Quand les médecins risquent la fourrière après une visite à domicile…

Jean-Bernard Gervais

Auteurs et déclarations

7 octobre 2016

Paris, France — « Nous avions droit jusqu’à présent à une certaine tolérance, mais maintenant c’est fini, et de manière brutale », se désole le Dr Yannick Frezet, de la CSMF Jeunes médecins, qui a publié mi-septembre un communiqué pour dénoncer les stationnements payants dans les grandes villes.

Payer pour stationner

« À l’heure où de nombreuses municipalités s’inquiètent du manque de médecins libéraux et du vieillissement de la population, une épidémie de mesures voulant réglementer le stationnement des médecins apparait », regrette ce syndicat.

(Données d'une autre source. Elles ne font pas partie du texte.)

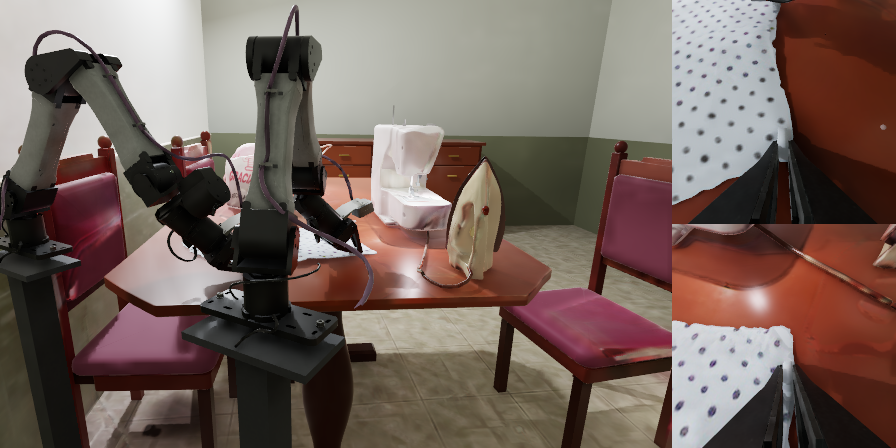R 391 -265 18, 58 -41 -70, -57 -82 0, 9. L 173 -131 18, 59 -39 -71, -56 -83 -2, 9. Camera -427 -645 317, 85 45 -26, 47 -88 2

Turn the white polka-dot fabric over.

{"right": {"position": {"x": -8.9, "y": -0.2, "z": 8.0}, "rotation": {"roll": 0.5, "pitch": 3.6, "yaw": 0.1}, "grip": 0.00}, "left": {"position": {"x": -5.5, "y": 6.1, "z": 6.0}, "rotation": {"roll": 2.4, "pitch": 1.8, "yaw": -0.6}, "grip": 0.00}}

Car depuis près d’un demi-siècle, rappelle la CSMF, la mise en exposition du Caducée dans le véhicule du professionnel de santé permet d’éviter les contraventions. Ce n’est plus le cas depuis deux ans. Des arrêtés municipaux ont remis en cause ce principe. Qu’il s’agisse de Paris, Lille, Lyon, Pau… les mairies demandent maintenant aux médecins de payer pour pouvoir stationner.

À Lille, Martine Aubry avait imposé un forfait annuel de 750 euros, qui est finalement tombé à 300 euros en janvier dernier, nous informe le Dr Julie Mazet de la CSMF, après que les médecins nordistes aient élevé de la voix. À Troyes, le maire François Baroin a finalement accordé des stationnements gratuits mais seulement pendant certaines plages horaires, entre 9 heures et 10h30 et de 17h30 à 19h00, ce qui exclut les visites en urgence. Limoges propose un forfait mensuel de 40 euros, tandis que le maire de Pau, un certain François Bayrou, a décidé, après la grogne des médecins de sa ville, de diviser par deux le forfait de stationnement, qui passe ainsi de 100 à 50 euros.

Situation complexe à Paris

Reste Paris, où « la situation est complexe : préfecture et mairie se renvoient la balle des verbalisations depuis un an… ». Car si le problème est soulevé maintenant, la décision "politique" municipale a souvent été prise il y a plusieurs mois, voire deux ou trois années. En l’occurrence, à Paris, la décision date de 2015. Il s’agit d’une délibération de la voirie et des déplacements. La mairie de Paris se proposait d’intégrer les professionnels de santé (médecins, infirmiers, kinésithérapeutes...) dans le dispositif "professionnel mobile à Paris". Contre une carte d’adhésion de 240 euros l’année, le professionnel qui en est équipé peut prétendre à des tarifs de 0,50 euros l’heure de stationnement. Mais plutôt que d’alléger la facture de stationnement desdits professionnels, cette décision les a alourdit, comme le faisait remarquer le groupe UDI-Modem ainsi que Les Républicains en février 2016 dans un vœu à la mairie : « Considérant ainsi que la carte « Sésame soins à domicile » (d’un coût de 90 euros) s’est vue remplacer par la carte de stationnement « professionnel mobile » (d’un coût de 240 euros), doublée d’une taxe de stationnement d’un maximum de 7 heures consécutives, à raison de « 50 centimes d’euros par heure, d’une durée non fractionnable ».